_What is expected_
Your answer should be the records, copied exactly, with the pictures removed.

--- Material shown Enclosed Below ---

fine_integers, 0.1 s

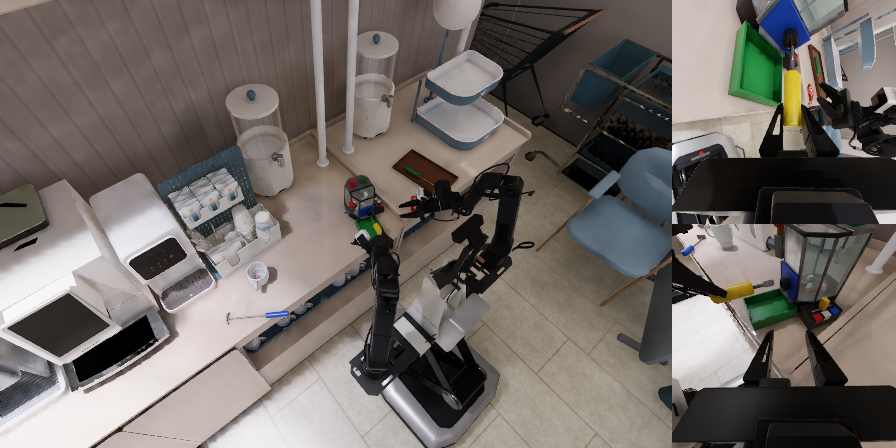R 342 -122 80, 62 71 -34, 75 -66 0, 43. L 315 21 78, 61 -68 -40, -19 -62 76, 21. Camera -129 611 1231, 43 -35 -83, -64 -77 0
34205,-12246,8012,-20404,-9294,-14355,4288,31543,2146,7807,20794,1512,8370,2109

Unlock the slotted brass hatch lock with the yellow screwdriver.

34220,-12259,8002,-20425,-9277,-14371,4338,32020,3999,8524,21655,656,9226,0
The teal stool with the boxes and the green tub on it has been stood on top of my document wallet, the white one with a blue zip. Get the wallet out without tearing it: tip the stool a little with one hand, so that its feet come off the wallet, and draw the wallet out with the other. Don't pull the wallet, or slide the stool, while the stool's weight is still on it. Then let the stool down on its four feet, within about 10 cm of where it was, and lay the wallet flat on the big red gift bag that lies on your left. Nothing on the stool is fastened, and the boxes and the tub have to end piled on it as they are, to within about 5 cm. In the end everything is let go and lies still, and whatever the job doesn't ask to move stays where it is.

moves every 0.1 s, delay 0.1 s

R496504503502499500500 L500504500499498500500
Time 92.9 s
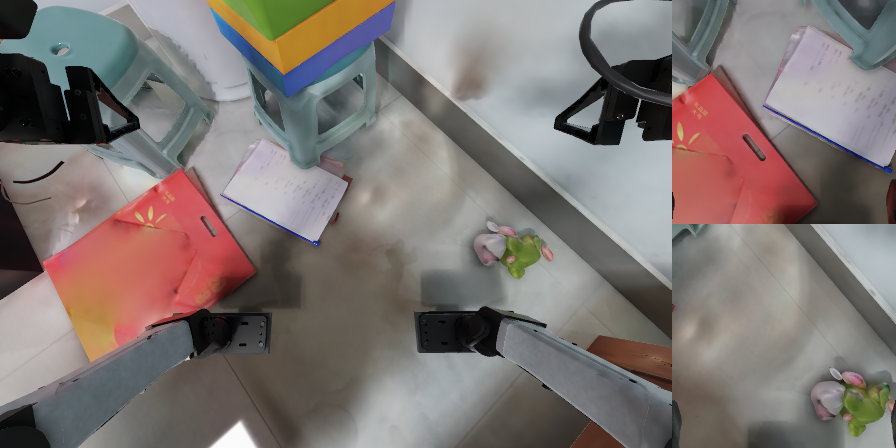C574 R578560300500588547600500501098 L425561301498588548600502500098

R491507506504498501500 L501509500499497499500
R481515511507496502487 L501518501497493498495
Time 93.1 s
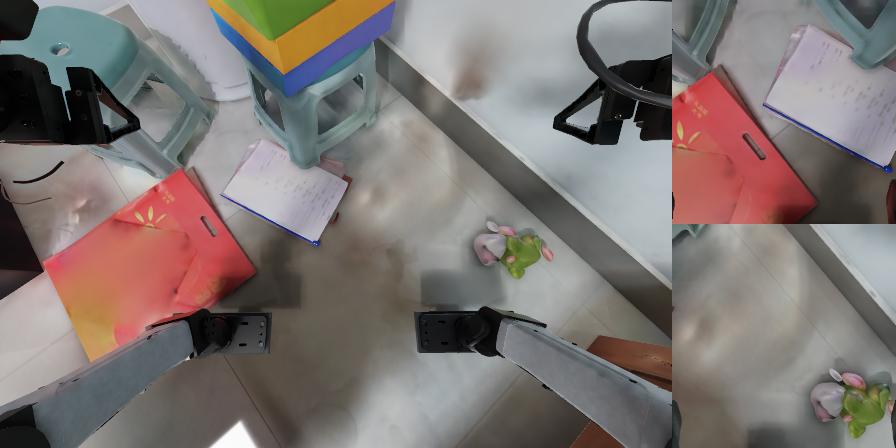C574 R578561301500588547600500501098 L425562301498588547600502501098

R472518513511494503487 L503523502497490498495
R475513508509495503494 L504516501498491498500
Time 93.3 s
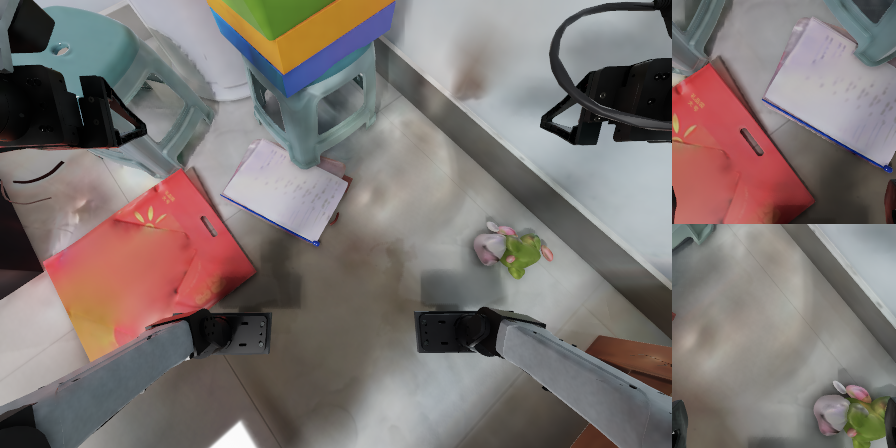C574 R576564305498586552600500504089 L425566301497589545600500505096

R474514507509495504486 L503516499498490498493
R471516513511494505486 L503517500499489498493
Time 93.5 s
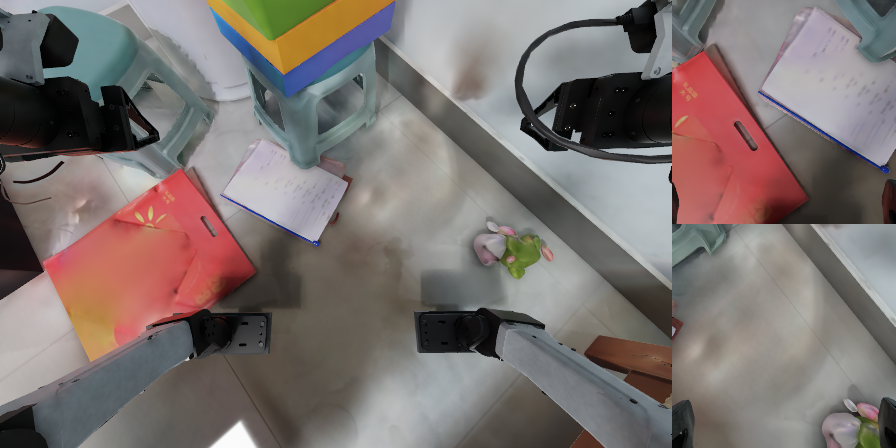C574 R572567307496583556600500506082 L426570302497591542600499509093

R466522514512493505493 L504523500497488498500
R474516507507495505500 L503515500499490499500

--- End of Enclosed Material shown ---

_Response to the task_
fine_integers, 0.1 s

R 342 -122 80, 62 71 -34, 75 -66 0, 43. L 315 21 78, 61 -68 -40, -19 -62 76, 21. Camera -129 611 1231, 43 -35 -83, -64 -77 0
34205,-12246,8012,-20404,-9294,-14355,4288,31543,2146,7807,20794,1512,8370,2109

Unlock the slotted brass hatch lock with the yellow screwdriver.

34220,-12259,8002,-20425,-9277,-14371,4338,32020,3999,8524,21655,656,9226,0
The teal stool with the boxes and the green tub on it has been stood on top of my document wallet, the white one with a blue zip. Get the wallet out without tearing it: tip the stool a little with one hand, so that its feet come off the wallet, and draw the wallet out with the other. Don't pull the wallet, or slide the stool, while the stool's weight is still on it. Then let the stool down on its four feet, within about 10 cm of where it was, and lay the wallet flat on the big red gift bag that lies on your left. Nothing on the stool is fastened, and the boxes and the tub have to end piled on it as they are, to within about 5 cm. In the end everything is let go and lies still, and whatever the job doesn't ask to move stays where it is.

moves every 0.1 s, delay 0.1 s

R496504503502499500500 L500504500499498500500
Time 92.9 s
C574 R578560300500588547600500501098 L425561301498588548600502500098

R491507506504498501500 L501509500499497499500
R481515511507496502487 L501518501497493498495
Time 93.1 s
C574 R578561301500588547600500501098 L425562301498588547600502501098

R472518513511494503487 L503523502497490498495
R475513508509495503494 L504516501498491498500
Time 93.3 s
C574 R576564305498586552600500504089 L425566301497589545600500505096

R474514507509495504486 L503516499498490498493
R471516513511494505486 L503517500499489498493
Time 93.5 s
C574 R572567307496583556600500506082 L426570302497591542600499509093

R466522514512493505493 L504523500497488498500
R474516507507495505500 L503515500499490499500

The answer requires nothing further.